Segundo Samuel Gonçalves, o tema das chamadas fake news é abordado dentro da escola na tentativa de educar os alunos.
“Um dos temas cobrados na prova do Saeb (Sistema de Avaliação da Educação Básica), que é aplicada para o 5º, o 9º e o 3º ano para identificar como foi o desenvolvimento do aluno naquele período, é o aluno conseguir diferenciar o ‘fato’ da ‘opinião’. Ler um texto e conseguir identificar o que é fato, e quais são os indícios que demonstram que aquela informação é fato, ou que caracterizam como uma opinião do autor. Esse é um descritor que os alunos demonstram bastante dificuldade”, relata.

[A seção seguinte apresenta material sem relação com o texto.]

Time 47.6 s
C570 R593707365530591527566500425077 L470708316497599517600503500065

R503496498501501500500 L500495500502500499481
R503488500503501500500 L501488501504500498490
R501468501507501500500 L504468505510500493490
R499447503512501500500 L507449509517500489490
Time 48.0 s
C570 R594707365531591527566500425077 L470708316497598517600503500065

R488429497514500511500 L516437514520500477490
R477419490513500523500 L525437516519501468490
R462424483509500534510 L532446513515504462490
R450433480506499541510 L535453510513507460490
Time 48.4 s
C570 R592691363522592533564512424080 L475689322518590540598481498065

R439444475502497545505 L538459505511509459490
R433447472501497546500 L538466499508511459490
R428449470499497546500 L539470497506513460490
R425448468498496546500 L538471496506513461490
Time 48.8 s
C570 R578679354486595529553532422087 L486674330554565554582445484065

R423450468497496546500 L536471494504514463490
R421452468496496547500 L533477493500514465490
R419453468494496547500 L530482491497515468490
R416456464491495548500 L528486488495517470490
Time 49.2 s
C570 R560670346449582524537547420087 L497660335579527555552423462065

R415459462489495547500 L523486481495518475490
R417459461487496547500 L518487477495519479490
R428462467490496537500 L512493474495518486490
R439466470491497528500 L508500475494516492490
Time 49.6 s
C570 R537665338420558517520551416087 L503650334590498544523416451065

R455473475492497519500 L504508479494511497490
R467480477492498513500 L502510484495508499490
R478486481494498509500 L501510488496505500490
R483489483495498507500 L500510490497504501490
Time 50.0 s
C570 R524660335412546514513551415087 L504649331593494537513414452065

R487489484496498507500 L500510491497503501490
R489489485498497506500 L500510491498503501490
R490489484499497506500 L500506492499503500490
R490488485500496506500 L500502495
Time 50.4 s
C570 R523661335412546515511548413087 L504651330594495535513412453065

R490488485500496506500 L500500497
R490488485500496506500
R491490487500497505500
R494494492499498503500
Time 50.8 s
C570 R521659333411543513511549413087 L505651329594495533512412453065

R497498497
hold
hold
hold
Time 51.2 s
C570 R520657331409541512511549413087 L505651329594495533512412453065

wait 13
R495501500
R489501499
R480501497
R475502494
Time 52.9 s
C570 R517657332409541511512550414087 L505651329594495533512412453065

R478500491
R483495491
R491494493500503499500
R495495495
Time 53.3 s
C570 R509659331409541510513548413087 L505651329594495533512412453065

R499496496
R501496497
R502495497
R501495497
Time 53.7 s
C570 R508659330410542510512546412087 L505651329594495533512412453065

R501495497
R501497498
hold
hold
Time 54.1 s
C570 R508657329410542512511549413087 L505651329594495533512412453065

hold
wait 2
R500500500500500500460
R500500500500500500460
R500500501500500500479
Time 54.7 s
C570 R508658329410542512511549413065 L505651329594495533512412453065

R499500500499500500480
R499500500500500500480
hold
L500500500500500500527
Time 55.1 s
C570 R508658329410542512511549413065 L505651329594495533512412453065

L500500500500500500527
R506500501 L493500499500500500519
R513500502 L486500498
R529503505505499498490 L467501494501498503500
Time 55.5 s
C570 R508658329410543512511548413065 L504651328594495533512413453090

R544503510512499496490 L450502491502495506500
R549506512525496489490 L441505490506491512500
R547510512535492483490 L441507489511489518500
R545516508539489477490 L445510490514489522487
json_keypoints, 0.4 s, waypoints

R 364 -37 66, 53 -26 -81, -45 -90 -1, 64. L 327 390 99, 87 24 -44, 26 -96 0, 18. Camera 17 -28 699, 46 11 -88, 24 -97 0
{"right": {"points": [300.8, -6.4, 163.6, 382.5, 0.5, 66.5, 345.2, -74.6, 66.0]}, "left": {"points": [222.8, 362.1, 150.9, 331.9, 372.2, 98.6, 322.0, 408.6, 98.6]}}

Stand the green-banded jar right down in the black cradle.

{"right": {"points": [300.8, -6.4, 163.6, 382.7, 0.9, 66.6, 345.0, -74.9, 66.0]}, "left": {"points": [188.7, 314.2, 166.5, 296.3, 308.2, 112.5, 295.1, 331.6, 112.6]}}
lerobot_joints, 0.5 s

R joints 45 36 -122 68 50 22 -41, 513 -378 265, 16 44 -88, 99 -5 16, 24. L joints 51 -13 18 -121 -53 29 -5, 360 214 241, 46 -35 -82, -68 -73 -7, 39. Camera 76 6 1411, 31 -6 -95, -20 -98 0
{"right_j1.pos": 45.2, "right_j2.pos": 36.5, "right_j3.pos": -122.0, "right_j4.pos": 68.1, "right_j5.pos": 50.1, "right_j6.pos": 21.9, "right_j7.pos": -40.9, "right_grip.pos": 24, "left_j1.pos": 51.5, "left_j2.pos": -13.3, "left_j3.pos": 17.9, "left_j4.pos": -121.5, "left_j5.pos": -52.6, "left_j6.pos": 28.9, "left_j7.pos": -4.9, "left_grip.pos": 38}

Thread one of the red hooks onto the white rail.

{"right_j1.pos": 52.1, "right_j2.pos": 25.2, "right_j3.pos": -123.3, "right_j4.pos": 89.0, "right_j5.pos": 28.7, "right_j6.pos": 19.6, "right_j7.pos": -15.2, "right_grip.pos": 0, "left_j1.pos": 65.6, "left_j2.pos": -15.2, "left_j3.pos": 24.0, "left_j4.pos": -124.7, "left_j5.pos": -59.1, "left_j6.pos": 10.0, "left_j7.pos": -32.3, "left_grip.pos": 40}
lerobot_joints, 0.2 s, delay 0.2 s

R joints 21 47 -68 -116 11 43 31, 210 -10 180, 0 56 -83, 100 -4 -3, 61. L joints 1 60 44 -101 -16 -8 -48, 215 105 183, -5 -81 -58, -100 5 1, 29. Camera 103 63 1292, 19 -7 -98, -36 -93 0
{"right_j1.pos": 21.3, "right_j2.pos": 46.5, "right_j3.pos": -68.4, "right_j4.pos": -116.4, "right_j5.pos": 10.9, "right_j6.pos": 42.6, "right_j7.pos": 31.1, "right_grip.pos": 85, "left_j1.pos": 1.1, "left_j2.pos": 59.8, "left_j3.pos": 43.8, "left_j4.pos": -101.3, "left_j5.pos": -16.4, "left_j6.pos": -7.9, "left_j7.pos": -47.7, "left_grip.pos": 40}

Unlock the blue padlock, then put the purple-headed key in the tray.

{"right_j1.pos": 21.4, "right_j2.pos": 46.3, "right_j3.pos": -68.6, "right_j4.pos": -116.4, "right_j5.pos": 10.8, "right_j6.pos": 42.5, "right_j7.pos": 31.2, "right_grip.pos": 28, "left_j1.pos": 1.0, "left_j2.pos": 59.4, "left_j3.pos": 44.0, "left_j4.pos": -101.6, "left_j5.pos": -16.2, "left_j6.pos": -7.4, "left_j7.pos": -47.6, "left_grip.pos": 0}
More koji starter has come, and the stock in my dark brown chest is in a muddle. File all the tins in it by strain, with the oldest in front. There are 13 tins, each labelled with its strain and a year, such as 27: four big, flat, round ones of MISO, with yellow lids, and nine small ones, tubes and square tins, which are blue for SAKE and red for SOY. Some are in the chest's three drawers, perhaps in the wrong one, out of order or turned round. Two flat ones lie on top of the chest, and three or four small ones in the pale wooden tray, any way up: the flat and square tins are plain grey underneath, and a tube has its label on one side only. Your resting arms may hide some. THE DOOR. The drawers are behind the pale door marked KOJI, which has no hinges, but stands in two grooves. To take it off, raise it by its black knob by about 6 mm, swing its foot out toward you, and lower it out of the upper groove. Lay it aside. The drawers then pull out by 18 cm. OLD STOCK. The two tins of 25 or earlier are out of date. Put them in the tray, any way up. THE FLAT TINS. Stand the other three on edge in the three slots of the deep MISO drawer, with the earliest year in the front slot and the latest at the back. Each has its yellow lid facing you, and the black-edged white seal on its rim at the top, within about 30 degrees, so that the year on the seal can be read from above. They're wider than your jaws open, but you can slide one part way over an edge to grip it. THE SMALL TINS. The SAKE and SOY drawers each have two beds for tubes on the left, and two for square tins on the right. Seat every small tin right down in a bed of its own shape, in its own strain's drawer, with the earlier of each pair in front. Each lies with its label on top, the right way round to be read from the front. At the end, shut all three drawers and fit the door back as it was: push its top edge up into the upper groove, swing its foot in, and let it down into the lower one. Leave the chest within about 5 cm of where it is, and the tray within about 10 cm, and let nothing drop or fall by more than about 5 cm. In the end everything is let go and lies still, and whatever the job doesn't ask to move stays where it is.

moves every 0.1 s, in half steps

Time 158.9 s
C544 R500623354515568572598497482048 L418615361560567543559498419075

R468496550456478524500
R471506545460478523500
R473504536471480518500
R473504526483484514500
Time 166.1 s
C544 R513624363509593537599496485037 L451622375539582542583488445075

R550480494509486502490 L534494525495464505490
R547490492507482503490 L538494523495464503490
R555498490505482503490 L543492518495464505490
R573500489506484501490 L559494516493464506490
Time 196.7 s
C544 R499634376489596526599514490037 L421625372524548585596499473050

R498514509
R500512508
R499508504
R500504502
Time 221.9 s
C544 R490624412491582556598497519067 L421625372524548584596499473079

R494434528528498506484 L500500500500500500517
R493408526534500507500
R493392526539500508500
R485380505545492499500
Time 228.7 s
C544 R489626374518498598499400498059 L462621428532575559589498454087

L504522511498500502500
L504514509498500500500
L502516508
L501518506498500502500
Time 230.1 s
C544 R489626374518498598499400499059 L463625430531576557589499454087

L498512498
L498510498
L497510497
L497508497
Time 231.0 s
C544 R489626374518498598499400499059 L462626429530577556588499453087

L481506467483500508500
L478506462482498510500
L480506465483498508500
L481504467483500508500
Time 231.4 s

Diante da fragilidade, este tema tem sido bastante trabalhado pelas escolas. Na Tiradentes, as fake news foram escolhidas como temática do trabalho trimestral que compõe o processo avaliativo.
“O melhor termo é mentira. Você tem pessoas que disseminam e vão fermentar mentiras, e isso, infelizmente, gera um impacto na sociedade. A gente procura conversar e desenvolver (com os alunos), como tentamos por meio do projeto”.